EXHIBIT 10.6
EMPLOYMENT AGREEMENT
Xxxxxx Xxxxx, M.D. August 7th, 1997
00 Xxx Xxxxxx xx Xxxxx
00000 Xxxxx
Xxxxxx
Dear Xx. Xxxxx,
The undersigned, Phoenix International Life Sciences Inc. (Phoenix) hereby
offers you employment subject to the following terms and conditions:
1. You hereby agree to commence employment with Phoenix on August 7th.
1997, on a full-time basis. You agree to continue to work for Phoenix,
in the role specified below, or any other role you are assigned by
mutual agreement, for a period of two years.
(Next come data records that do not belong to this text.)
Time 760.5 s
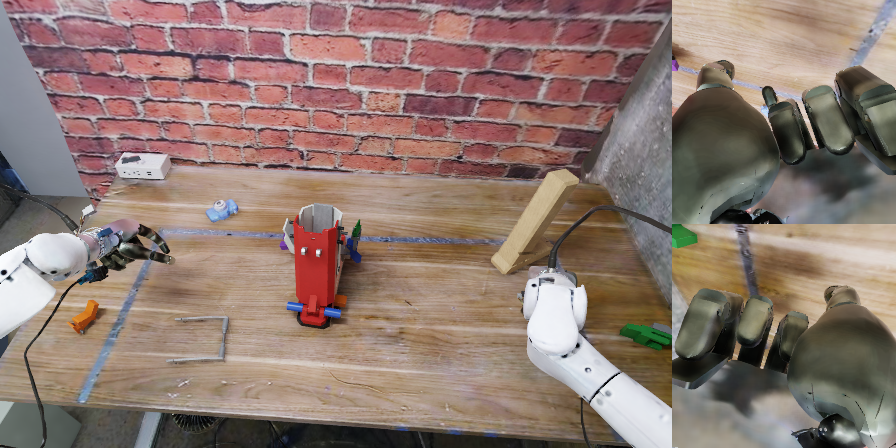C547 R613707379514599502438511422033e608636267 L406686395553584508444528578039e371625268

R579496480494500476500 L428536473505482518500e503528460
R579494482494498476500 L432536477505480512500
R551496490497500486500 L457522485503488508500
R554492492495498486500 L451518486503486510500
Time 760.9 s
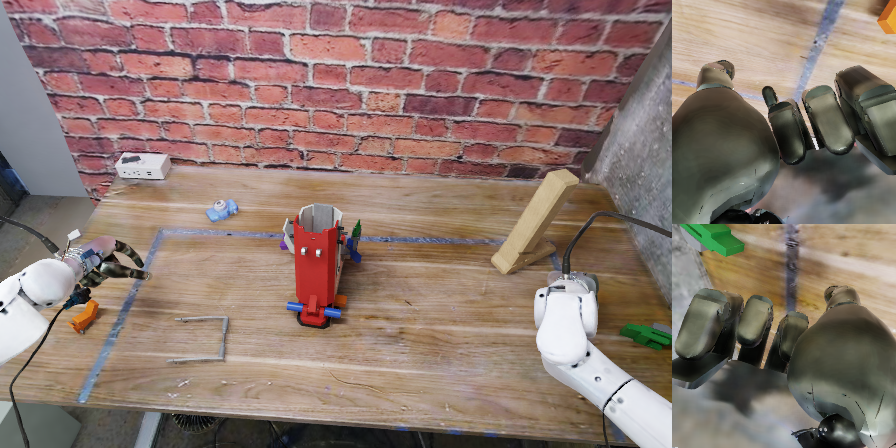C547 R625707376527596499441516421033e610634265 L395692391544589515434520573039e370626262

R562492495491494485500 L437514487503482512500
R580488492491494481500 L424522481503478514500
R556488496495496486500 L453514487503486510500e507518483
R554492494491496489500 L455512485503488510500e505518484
In the three months prior
to the expiration of this Employment Agreement, the parties may
negotiate a further contract for continued employment.
2. Your titles shall be President, Phoenix International Life
Sciences-Europe and President, Phoenix International Life Sciences
(France) [formerly I.T.E.M.], reporting initially to the Phoenix's
Chairman and CEO. You will be the Chairman of the Phoenix-Europe
Executive Committee, and a member of the Board of Directors of Phoenix
International Life Sciences Inc . Your initial duties will be described
in a Position Description to be agreed with Phoenix's Chairman and CEO.
3. Your starting gross annual remuneration shall be 1,580,000 French
francs. You will receive annual increases based on your ability to
fulfill the position description and consistent with Phoenix's
executive salary administration policies. You will also be reimbursed
for kilometers traveled in your car on company business at the rate
established from time to time by Phoenix. You have indicated you have
or will establish residency in Brussels, Belgium. Phoenix will
reimburse you for all reasonable travel expenses incurred for you and
your family to move to Brussels, and for transport of your house
furnishings and other personal effects to Brussels, to a maximum of
100,000 French francs. Please be advised that legal and real estate
fees or charges of any type other than specified above are not
reimbursable. Health insurance and other benefits comparable to those
previously provided to you and your family by ITEM, will be provided
at Phoenix's expense.
4. You will be entitled to 5 weeks (25 working days) annual vacation.
5. You will be eligible to receive a bonus following the end of each
financial year, based on the Executive Bonus Plan approved by the Human
Resources Committee of Phoenix's Board of Directors. Please note that
this plan is subject to change on an annual basis.
6. Within one week of your first day of employment at Phoenix you will be
awarded options to purchase 62,500 Phoenix shares. These options may be
exercised as they become vested, subject to securities commission and
stock exchange regulations. The options vest progressively each year on
the anniversary of the date of granting of the options, as follows:
Year Cumulative % Vested
---- -------------------
1998 4%
1999 16%
2000 36%
2001 64%
2002 100%
If your employment with Phoenix ceases before the anniversary date of the
granting of options in the year 2002, you will have 60 days after your
employment ceases to exercise vested options. Subsequent to this 60 days, all
options will expire automatically.
The option price shall be the average Market Price on the five trading days
preceding the day the options are awarded to you. Market Price is defined as the
average of the high and low prices of Phoenix's Common Shares on the Montreal
Exchange and the Toronto Exchange on a trading day or, if there were no trades
that day, the average of the bid and ask quotations for that day.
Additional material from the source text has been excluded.